It seems I ahve overoptimised the length of the original post, therefore first some explanatory text and then some comments.
There are quite some insightful people circling the forum, so in starting the thread I was hoping to get some people read the book and point out the weaknesses/errors in author's arguments (hopefully it is available in libraries). Especially from the camp strongly in favour of profits and against redistribution - hopefully these people can summon the time and will to read something they oppose from the start, I know first hand this can be very hard.
However, it is difficult to discuss the arguments and ideas, when they have not been read in the original form presneted by the author - no pun intended. Moreover, I do not want to become an apologist for the author or his ideas, despite the fact that I do share some of his views.
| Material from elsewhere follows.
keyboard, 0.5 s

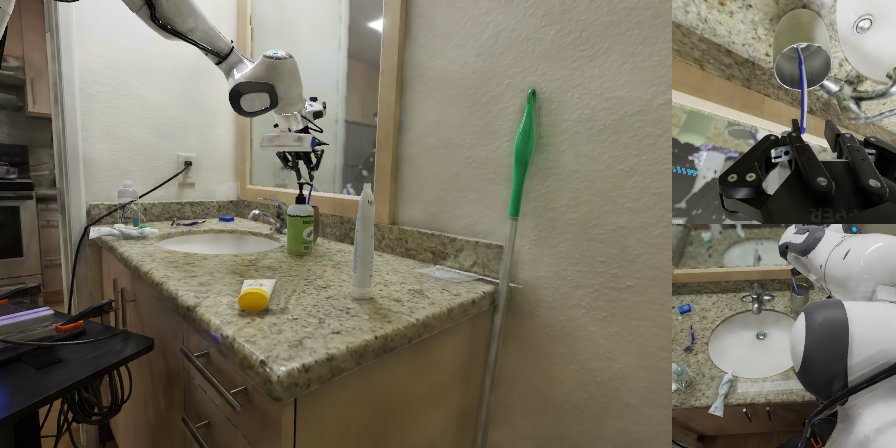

IMHO the original is worth reading beacuse it seeks for root causes of problems in current society and provides a draft plan for *gradual* treatment of these root causes, i.e. it is unorthodox but constructive from the outset.
Nevertheless, some good and interesting points have been already raised in the replies above. There will be some spoilers in my comments below, as much as I do not like it because they are out of context and may well be subject to "loss in translation."
Interestingly, the comments overall seem to confirm author's two key points:
- "capital investments must yield profit" is a dogma which is beyond any doubt in the current system (but a dogma is just a strong, orchestrated belief)
- collective human consciousness is the only obstacle in the migration path towards non-profit society (but humans in developed world have developed their consciousness to overcome many dogmas, e.g. slavery, women rights, etc.)
On hard work. The assumption in non-profit society is that everyone's needs are taken care of, i.e. everyone is FIREd, so no need for hard work, unless you want to. Do not mix the current, migration, and utopian states, though.
On reaching utopian state, I am pessimistic. We may reach the point when technology is able to cater for all our needs with no human intervention whatsoever. But the human is still just an animal, a fancy one, but an animal nonetheless. Which means we are driven not by our consciousness but by our lizzard brain, i.e. irrational emotions - how much does a lizzard care about human utopia?
On the role of government. If technology provides for human needs, no need to force humans into anything - an easy one in utopian state. Not sure how things would work out in the migraiton phase, though. Anyway, government's main role would be distribution of resources, as MaaS pointed out. And contrary to MaaSs' belief, there are very respectable scholars debunking the government vs. private sector myth. Enter
Marianna Mazzucato.
On externalities. To push it even further than evensjw, externalities fit among greatest cons, regardless of whether it is due to intention or incompetence of economy as a discipline. The original author believes the former due to profit pressures.
On author's competence. I generally agree about specialisation. However, the author is a tenured scholar in natural/technical sciences, i.e. he has command of the scientific method and (probbaly) applied it along with some knowledge from his discipline to another scientific discipline (economy). Moreover, it is hard to hold experts in economy/finance in high regard, given that they can't see farther than their nose let alone into more distant future - that is in fact one of the foundations of both index investing and this forum. So, is it possible for a scholar from another discipline to better understand economy than economists, so much so to win a Nobel prize in economy?
You bet. Is it possible for knowledge from another discpline to have value and be used in economy?
You bet. And is it possible for superstar economists with Nobel prize in economy, who invented and used the magic formula for eliminating risk from investing in derivatives, to be so clueless in what they are doing to blow several billion and threaten to bring down the financial system?
You bet. On perpetual economic growth, I have yet to hear a convincing (scientific) argument supporting it. Because simple arithmetic says it is impossible in a finite system. Moreover, I have yet to hear a good explanation on what drives it and to what extent. My own simple resoning tells me it is mainly productivity increase and demand growth due to population growth and standard increase. But how many percentage points each of them contributes and do they add up to e.g. 7%/10% real/nominal CAGR for S&P. This one lurks at the back of my head, even though I bought into indexing. I guess I am just hoping the breakdown does not happen on my watch.